If all of these functions $A(t)$ are periodic of period $\beta$ in imaginary time, that is $A(t + i \beta) = A(t)$, then the system is actually in thermal equilibrium at temperature $T = 1/\beta$.

This is a very important and fundamental relationship. I can’t really introduce it simply, the most elementary introduction I’ve seen yet is this.

Now, assuming this is known, let’s see the geometry part of this post. The Schwarzschild metric is:

$ds^2 = - (1-\frac{r_S}{r}) dt^2 + (1-\frac{r_S}{r})^{-1} dr^2 + r^2 d\Omega^2$

but as we will see all that matters is what happens close to the horizon at $r = r_S$. So we change variables $r = r_S(1+\epsilon)$ and take $\epsilon$ very small so we study the near-horizon geometry. (It’s not actually necessary to take this limit – it just simplifies the following calculations without compromising the result). So

$ds^2 = - \epsilon dt^2 + \frac{r_S^2}\epsilon d\epsilon^2 + r_S^2 d\Omega^2$

Cool, now let’s take a final change of variables to send this into a decent form, we try $\frac{\rho^2}{4 r_S^2} = \epsilon$:

$ds^2 = - \frac{\rho^2}{4r_S^2} dt^2 + d \rho^2 + r_S^2 d\Omega^2$

This is actually all well-known, it’s just the Rindler metric. Spacetime right outside a black hole is well approximated by uniformly accelerating spacetime, makes a lot of sense.

☆ But now, here’s the actual quantum magic. Let’s extend the metric to complex t. In particular we care about the imaginary axis, so $t = i \tau$ with $\tau$ real. So

$ds^2 = \frac{\rho^2}{4r_S^2} d \tau^2 + d\rho^2 + r_S d\Omega^2$

Now forget about the $\Omega$ part – that’s not an issue. Look at the τ – ρ part. Looks familiar?

It’s just the metric for the flat Euclidean plane, in polar coordinates: $ds^2 = dr^2 + r^2 d\theta^2$. You just need to identify $\theta = \tau/(2 r_S)$. Actually, however, the identification is not perfect because of the periodicity of $\theta$, which is of course $2\pi$. If the periodicity is anything else than that, this geometry will have an angular defect or a conical singularity. For example, if the period is $\pi$, then you can build this by taking a sheet of paper, marking a point along an edge, and gluing together the two pieces of the edge on the two sides of the marked point. You very clearly get a cone with a sharp tip. The tip has curvature, but we don’t want curvature: curvature is proportional to stress-energy in general relativity, but black holes have no energy lying about at the horizon – they are empty.

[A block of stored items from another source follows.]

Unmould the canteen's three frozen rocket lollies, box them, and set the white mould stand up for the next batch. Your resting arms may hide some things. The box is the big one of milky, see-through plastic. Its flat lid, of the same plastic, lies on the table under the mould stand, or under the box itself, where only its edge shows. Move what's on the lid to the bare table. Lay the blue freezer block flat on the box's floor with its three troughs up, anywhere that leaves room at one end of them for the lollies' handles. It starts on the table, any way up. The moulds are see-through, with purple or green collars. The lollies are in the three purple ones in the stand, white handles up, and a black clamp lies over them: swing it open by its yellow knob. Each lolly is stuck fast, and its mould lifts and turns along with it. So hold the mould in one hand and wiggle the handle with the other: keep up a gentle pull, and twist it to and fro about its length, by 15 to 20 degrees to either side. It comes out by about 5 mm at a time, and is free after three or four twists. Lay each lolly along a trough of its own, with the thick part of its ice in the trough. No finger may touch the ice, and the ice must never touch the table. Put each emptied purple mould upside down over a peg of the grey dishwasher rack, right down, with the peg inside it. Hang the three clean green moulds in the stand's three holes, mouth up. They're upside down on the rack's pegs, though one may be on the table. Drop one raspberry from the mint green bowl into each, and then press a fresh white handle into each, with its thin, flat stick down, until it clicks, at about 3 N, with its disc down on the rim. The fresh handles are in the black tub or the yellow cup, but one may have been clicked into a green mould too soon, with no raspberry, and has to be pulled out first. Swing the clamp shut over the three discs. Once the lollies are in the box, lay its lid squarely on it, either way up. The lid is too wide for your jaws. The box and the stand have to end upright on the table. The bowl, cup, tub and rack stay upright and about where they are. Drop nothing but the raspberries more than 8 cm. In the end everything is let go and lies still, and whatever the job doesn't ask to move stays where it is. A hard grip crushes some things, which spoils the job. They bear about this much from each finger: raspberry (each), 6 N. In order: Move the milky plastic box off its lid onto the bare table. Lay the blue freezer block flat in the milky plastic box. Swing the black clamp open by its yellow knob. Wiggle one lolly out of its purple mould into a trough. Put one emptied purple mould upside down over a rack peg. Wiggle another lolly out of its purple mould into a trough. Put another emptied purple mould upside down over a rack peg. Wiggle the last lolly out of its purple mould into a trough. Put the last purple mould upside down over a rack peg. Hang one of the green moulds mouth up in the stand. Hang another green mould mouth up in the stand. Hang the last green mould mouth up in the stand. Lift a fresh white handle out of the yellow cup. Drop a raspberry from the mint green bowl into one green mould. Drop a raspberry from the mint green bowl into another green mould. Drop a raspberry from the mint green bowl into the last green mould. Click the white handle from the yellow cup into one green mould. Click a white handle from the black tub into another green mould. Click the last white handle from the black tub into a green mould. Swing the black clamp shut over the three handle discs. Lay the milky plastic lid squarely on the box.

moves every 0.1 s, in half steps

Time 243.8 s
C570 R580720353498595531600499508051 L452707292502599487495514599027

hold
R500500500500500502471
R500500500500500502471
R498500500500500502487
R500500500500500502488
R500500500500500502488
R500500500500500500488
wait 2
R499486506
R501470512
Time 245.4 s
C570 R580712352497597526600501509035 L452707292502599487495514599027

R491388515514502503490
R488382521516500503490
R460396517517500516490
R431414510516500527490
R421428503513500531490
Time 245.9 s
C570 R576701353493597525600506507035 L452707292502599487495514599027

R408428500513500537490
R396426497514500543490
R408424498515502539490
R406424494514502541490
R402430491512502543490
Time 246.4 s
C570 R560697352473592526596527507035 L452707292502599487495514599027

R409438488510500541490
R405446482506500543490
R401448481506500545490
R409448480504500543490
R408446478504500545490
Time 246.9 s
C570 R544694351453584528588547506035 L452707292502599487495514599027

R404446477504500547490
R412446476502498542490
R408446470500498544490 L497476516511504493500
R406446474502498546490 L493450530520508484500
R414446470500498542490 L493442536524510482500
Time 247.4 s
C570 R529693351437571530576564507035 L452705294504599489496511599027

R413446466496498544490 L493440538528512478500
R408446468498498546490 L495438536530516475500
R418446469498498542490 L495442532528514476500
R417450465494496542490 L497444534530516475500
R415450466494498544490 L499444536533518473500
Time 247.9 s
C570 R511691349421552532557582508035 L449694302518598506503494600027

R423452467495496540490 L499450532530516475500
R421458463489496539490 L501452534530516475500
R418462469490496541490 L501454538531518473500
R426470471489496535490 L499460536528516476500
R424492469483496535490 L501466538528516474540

The tip must go away and so the period must be $2\pi$. So the period of $\tau$ is $4\pi r_S = 8\pi G M$. So black holes are states of temperature $T = 1/(8\pi G M)$, as measured by observers whose time is $t$, therefore those at infinity.

Simply glorious.

It’s very close to being elementary, because except for the relationship between temperature and imaginary time everything is pretty much changes of variables. It’s such a cool idea that the thermodynamics of the quantum black hole metric is encoded somewhat in its geometrical structure. And it’s also very general: we did not need to setup any specific quantum field theory (= a quantum particle theory) on the black hole metric, as you do in the other derivations. In fact, we know whatever theory actually describes quantum gravity, it cannot be a QFT. So this kind of argument is very powerful.

On the other hand, this is a pretty informal argument. It’s very creative, so to speak, but not particularly rigorous. There are a million points where you could nitpick. Therefore, this is only seen as a secondary reinforcement of the results of the more precise derivations. I won’t comment further on all these million subtleties, because my intent here was only to introduce the argument in its deceiving beauty.

### Bonus round

By the way, from the ☆ onwards this is also a proof of the Unruh effect – obvious because the latter and Hawking radiation are more or less the same thing. In the case of Unruh radiation the imaginary-time metric really is flat Euclidean space. In our case of a Schwarzschild black hole, this is only true in the near-horizon limit. If we take into account the whole exterior region, the imaginary-time metric is describable as and is in fact called “a cigar”. The tip of the cigar is smooth (because we imposed it!) and of course when you zoom in becomes the flat plane. This doesn’t really change the required periodicity of $\tau$, which runs as an angular coordinate around the cigar.

### Refs

I believe the first time the imaginary-time periodicity argument for Hawking radiation was appreciated is this 1977 Hawking + Gibbons paper. Also please take a look at the last sentence of the abstract – pretty interesting.